Cutting disability benefits will not solve labour shortages in Britain
- There is nothing currently stopping those who can and want to engage in paid employment from doing so while also remaining eligible for the Limited Capability for Work and Work Related Activity (LCWRA) component of Universal Credit. Many claimants simply cannot do this because of the amount of pain, distress and/or fatigue they live with and/or volume of time spent attending medical appointments and engaging in treatment/therapy and/or volume of time that basic daily living tasks such as getting washed and dressed require due to the level of our support needs and severity of our disablement.
- Deaf and Disabled people do not choose a life out of paid employment reliant on social security for fun. Many more people should be found unfit for work than currently are. Even if you receive both out of work disability benefits and the higher rates of both the mobility and care components of PIP this is just 60% of the Minimum Income Standard required for a decent standard of living.

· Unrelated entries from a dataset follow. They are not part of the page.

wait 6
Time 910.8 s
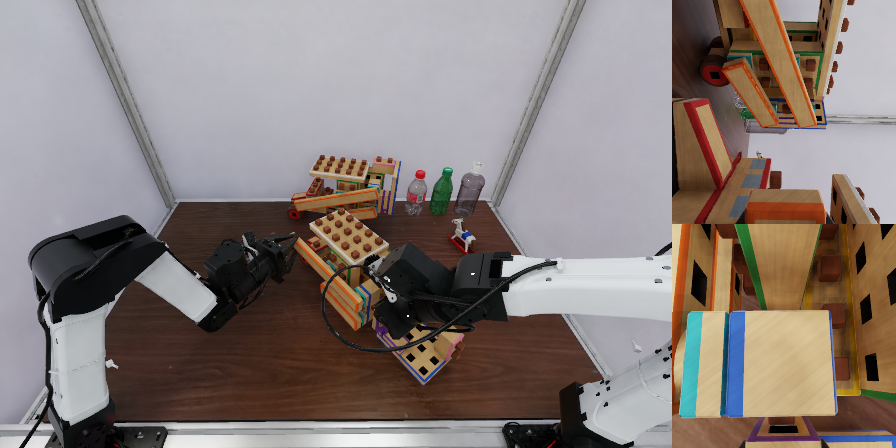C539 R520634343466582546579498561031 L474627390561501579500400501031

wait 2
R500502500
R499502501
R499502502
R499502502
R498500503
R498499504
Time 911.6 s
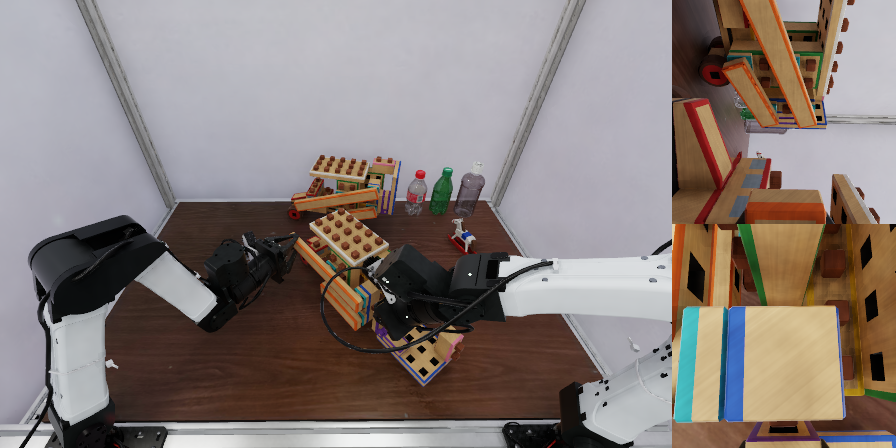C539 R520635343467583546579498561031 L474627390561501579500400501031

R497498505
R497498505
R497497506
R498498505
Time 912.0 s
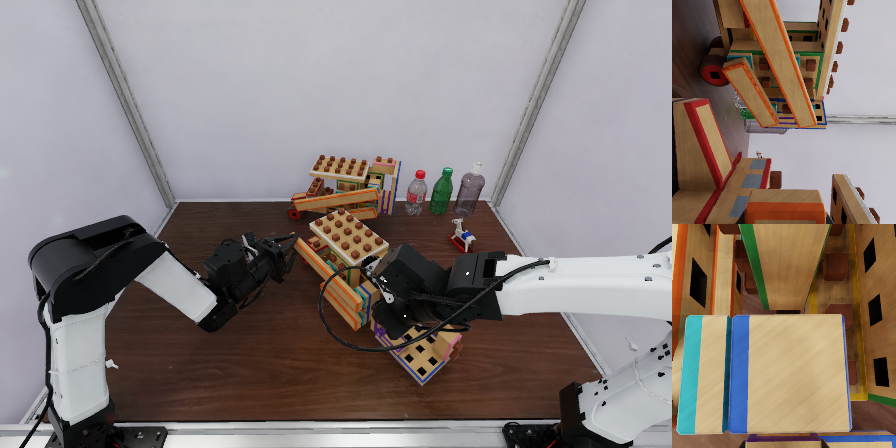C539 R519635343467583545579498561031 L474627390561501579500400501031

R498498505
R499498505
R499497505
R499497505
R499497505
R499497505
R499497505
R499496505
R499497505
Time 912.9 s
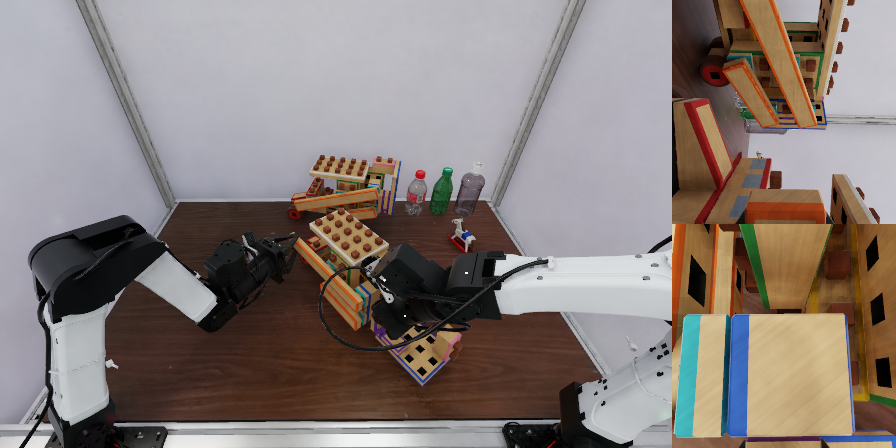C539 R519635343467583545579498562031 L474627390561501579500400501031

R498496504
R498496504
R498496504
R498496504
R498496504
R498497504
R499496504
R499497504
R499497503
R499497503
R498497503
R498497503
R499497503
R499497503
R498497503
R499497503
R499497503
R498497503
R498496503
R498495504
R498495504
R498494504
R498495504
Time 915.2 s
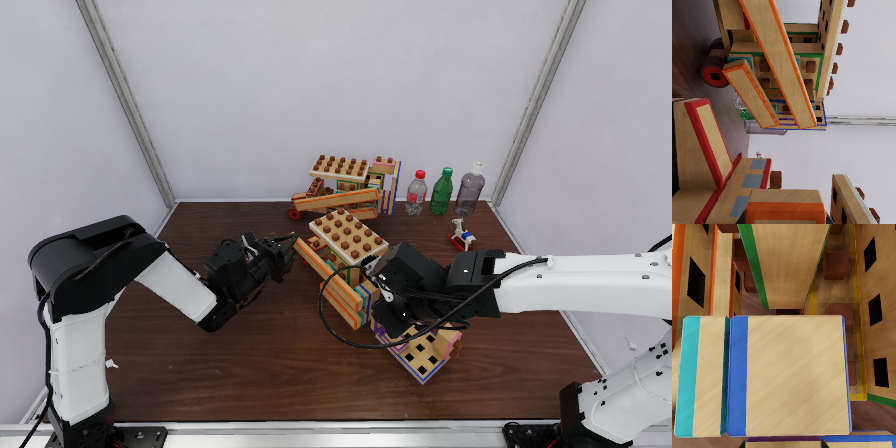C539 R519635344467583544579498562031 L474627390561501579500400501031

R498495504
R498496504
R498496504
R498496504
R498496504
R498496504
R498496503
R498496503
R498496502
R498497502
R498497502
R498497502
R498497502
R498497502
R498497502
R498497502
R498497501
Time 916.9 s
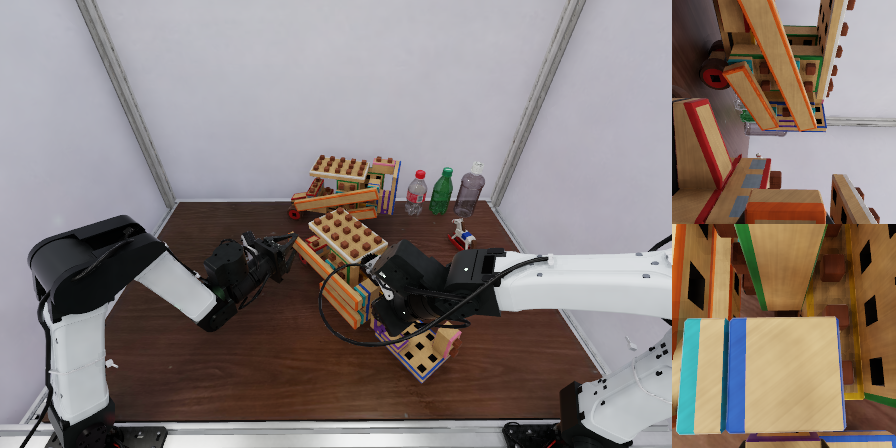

- Labour has intensified significantly over the past few decades, increasing the barriers that we face to getting and staying in paid work. For example, whereas once it was traditional for South Londoners to spend Summer holidays hop-picking in Kent, now farmers have picking targets that need to be met in order to stay profitable, leading to the number of farm workers seeking help with dismissal after travelling to work in British fields and orchards soaring. Professions that may only pay minimum wage nevertheless require considerable energy and skill, for example social care work. One of the reasons for rising disability prevalence among working age adults is because increasing numbers of us no longer fit within intensifying and worsening workplace conditions.
- Measures to review and make changes to the Access to Work government disability employment programme outlined in the Green paper do not include addressing current problems with the scheme. As of the end of 2024, there were a reported 55,500 unresolved cases. Anecdotally, many Deaf and Disabled people have lost employment or are owed significant, unsustainable sums of money due to delays.
- Working From Home (WFH) has not increased the employment chances of Deaf and Disabled people. We are no more likely to have benefited from it than non-Disabled people despite our greater need for it. This is because jobs that can be done remotely are more likely to be managerial and to require higher levels of education and therefore to be out of the reach of many Deaf and Disabled people due to the barriers we face in multiple areas of our lives.
- Deaf and Disabled workers have not benefited from advances in flexible working. Research has shown that workers with childcare responsibilities have been the beneficiaries and Flex Plus working is only rarely available.
- There are very few available jobs that meet the accessibility needs of Deaf and Disabled workers. Journalist Rachel Charlton-Dailey found that out of 27,467 jobs on the DWP Find a Job site, only eight were fully remote, Disability Confident and part time.
Cuts to disability benefits will cost the economy more in the long-term
- Poverty costs money. In 2016 the Joseph Rowntree Foundation estimated that poverty costs the economy £78 billion per year and that £1 in every £5 spent on public services went towards mitigating the harms caused by poverty.
- Cuts will cause substantial additional pressures on the NHS, mental health services, and social care services and will lead to an increase in survival crime.
- Disability benefit cuts will also push up child poverty rates. 870,000 children live in families who receive PIP with 290,000 of these children already in poverty.